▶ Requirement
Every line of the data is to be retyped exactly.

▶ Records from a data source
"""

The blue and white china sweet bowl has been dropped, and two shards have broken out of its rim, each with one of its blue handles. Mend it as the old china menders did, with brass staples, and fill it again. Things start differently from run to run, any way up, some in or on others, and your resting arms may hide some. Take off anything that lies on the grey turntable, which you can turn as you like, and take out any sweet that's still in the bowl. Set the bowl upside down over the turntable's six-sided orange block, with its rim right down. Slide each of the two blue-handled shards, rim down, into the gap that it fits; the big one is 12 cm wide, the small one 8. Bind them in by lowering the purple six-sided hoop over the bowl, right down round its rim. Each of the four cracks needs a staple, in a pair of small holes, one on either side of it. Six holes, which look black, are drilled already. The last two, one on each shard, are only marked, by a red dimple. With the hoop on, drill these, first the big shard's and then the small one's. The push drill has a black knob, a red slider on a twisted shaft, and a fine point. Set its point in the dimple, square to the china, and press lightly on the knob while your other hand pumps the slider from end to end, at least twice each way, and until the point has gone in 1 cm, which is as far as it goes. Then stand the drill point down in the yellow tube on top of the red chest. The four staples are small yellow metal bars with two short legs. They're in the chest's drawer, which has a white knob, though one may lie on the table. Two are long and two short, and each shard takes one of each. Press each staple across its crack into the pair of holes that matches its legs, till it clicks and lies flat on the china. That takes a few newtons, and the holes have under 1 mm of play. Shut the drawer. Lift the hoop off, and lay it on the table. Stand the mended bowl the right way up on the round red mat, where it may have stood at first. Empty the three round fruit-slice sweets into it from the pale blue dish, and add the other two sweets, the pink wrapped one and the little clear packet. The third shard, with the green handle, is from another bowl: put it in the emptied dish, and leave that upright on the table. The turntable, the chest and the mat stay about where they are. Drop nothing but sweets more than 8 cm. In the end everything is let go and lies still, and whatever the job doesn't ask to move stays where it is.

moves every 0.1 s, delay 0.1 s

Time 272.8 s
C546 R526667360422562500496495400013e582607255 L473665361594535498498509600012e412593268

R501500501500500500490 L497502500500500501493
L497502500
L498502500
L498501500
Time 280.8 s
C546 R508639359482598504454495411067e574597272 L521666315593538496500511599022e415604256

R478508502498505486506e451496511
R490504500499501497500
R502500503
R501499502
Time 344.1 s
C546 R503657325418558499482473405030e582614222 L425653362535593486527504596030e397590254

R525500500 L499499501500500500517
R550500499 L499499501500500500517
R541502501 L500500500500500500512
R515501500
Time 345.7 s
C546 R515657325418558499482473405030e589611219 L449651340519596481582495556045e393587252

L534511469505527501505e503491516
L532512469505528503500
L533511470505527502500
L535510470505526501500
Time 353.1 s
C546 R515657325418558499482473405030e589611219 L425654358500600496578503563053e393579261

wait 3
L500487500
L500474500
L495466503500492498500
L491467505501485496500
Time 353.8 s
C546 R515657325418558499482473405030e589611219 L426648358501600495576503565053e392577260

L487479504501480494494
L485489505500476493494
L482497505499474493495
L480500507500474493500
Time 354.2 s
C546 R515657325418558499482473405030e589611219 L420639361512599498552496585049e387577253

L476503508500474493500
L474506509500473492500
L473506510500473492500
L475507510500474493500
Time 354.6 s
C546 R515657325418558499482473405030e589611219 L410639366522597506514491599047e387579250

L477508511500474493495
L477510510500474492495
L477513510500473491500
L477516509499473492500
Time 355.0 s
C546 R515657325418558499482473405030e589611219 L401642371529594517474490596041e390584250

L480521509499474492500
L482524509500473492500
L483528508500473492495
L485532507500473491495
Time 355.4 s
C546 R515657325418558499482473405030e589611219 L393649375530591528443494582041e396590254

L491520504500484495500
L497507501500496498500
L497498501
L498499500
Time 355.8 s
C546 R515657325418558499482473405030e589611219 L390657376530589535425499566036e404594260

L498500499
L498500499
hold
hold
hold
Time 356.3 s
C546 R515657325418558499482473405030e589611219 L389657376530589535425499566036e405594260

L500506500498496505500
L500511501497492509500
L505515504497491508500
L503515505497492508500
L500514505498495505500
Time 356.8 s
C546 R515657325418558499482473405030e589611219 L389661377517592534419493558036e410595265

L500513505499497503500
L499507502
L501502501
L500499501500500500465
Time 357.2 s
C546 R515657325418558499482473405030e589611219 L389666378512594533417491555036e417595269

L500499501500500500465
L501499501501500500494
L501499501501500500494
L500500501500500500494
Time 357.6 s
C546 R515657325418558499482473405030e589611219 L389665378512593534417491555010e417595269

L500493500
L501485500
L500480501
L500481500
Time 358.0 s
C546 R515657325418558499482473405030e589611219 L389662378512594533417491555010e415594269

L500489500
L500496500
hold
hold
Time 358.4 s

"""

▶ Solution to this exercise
The blue and white china sweet bowl has been dropped, and two shards have broken out of its rim, each with one of its blue handles. Mend it as the old china menders did, with brass staples, and fill it again. Things start differently from run to run, any way up, some in or on others, and your resting arms may hide some. Take off anything that lies on the grey turntable, which you can turn as you like, and take out any sweet that's still in the bowl. Set the bowl upside down over the turntable's six-sided orange block, with its rim right down. Slide each of the two blue-handled shards, rim down, into the gap that it fits; the big one is 12 cm wide, the small one 8. Bind them in by lowering the purple six-sided hoop over the bowl, right down round its rim. Each of the four cracks needs a staple, in a pair of small holes, one on either side of it. Six holes, which look black, are drilled already. The last two, one on each shard, are only marked, by a red dimple. With the hoop on, drill these, first the big shard's and then the small one's. The push drill has a black knob, a red slider on a twisted shaft, and a fine point. Set its point in the dimple, square to the china, and press lightly on the knob while your other hand pumps the slider from end to end, at least twice each way, and until the point has gone in 1 cm, which is as far as it goes. Then stand the drill point down in the yellow tube on top of the red chest. The four staples are small yellow metal bars with two short legs. They're in the chest's drawer, which has a white knob, though one may lie on the table. Two are long and two short, and each shard takes one of each. Press each staple across its crack into the pair of holes that matches its legs, till it clicks and lies flat on the china. That takes a few newtons, and the holes have under 1 mm of play. Shut the drawer. Lift the hoop off, and lay it on the table. Stand the mended bowl the right way up on the round red mat, where it may have stood at first. Empty the three round fruit-slice sweets into it from the pale blue dish, and add the other two sweets, the pink wrapped one and the little clear packet. The third shard, with the green handle, is from another bowl: put it in the emptied dish, and leave that upright on the table. The turntable, the chest and the mat stay about where they are. Drop nothing but sweets more than 8 cm. In the end everything is let go and lies still, and whatever the job doesn't ask to move stays where it is.

moves every 0.1 s, delay 0.1 s

Time 272.8 s
C546 R526667360422562500496495400013e582607255 L473665361594535498498509600012e412593268

R501500501500500500490 L497502500500500501493
L497502500
L498502500
L498501500
Time 280.8 s
C546 R508639359482598504454495411067e574597272 L521666315593538496500511599022e415604256

R478508502498505486506e451496511
R490504500499501497500
R502500503
R501499502
Time 344.1 s
C546 R503657325418558499482473405030e582614222 L425653362535593486527504596030e397590254

R525500500 L499499501500500500517
R550500499 L499499501500500500517
R541502501 L500500500500500500512
R515501500
Time 345.7 s
C546 R515657325418558499482473405030e589611219 L449651340519596481582495556045e393587252

L534511469505527501505e503491516
L532512469505528503500
L533511470505527502500
L535510470505526501500
Time 353.1 s
C546 R515657325418558499482473405030e589611219 L425654358500600496578503563053e393579261

wait 3
L500487500
L500474500
L495466503500492498500
L491467505501485496500
Time 353.8 s
C546 R515657325418558499482473405030e589611219 L426648358501600495576503565053e392577260

L487479504501480494494
L485489505500476493494
L482497505499474493495
L480500507500474493500
Time 354.2 s
C546 R515657325418558499482473405030e589611219 L420639361512599498552496585049e387577253

L476503508500474493500
L474506509500473492500
L473506510500473492500
L475507510500474493500
Time 354.6 s
C546 R515657325418558499482473405030e589611219 L410639366522597506514491599047e387579250

L477508511500474493495
L477510510500474492495
L477513510500473491500
L477516509499473492500
Time 355.0 s
C546 R515657325418558499482473405030e589611219 L401642371529594517474490596041e390584250

L480521509499474492500
L482524509500473492500
L483528508500473492495
L485532507500473491495
Time 355.4 s
C546 R515657325418558499482473405030e589611219 L393649375530591528443494582041e396590254

L491520504500484495500
L497507501500496498500
L497498501
L498499500
Time 355.8 s
C546 R515657325418558499482473405030e589611219 L390657376530589535425499566036e404594260

L498500499
L498500499
hold
hold
hold
Time 356.3 s
C546 R515657325418558499482473405030e589611219 L389657376530589535425499566036e405594260

L500506500498496505500
L500511501497492509500
L505515504497491508500
L503515505497492508500
L500514505498495505500
Time 356.8 s
C546 R515657325418558499482473405030e589611219 L389661377517592534419493558036e410595265

L500513505499497503500
L499507502
L501502501
L500499501500500500465
Time 357.2 s
C546 R515657325418558499482473405030e589611219 L389666378512594533417491555036e417595269

L500499501500500500465
L501499501501500500494
L501499501501500500494
L500500501500500500494
Time 357.6 s
C546 R515657325418558499482473405030e589611219 L389665378512593534417491555010e417595269

L500493500
L501485500
L500480501
L500481500
Time 358.0 s
C546 R515657325418558499482473405030e589611219 L389662378512594533417491555010e415594269

L500489500
L500496500
hold
hold
Time 358.4 s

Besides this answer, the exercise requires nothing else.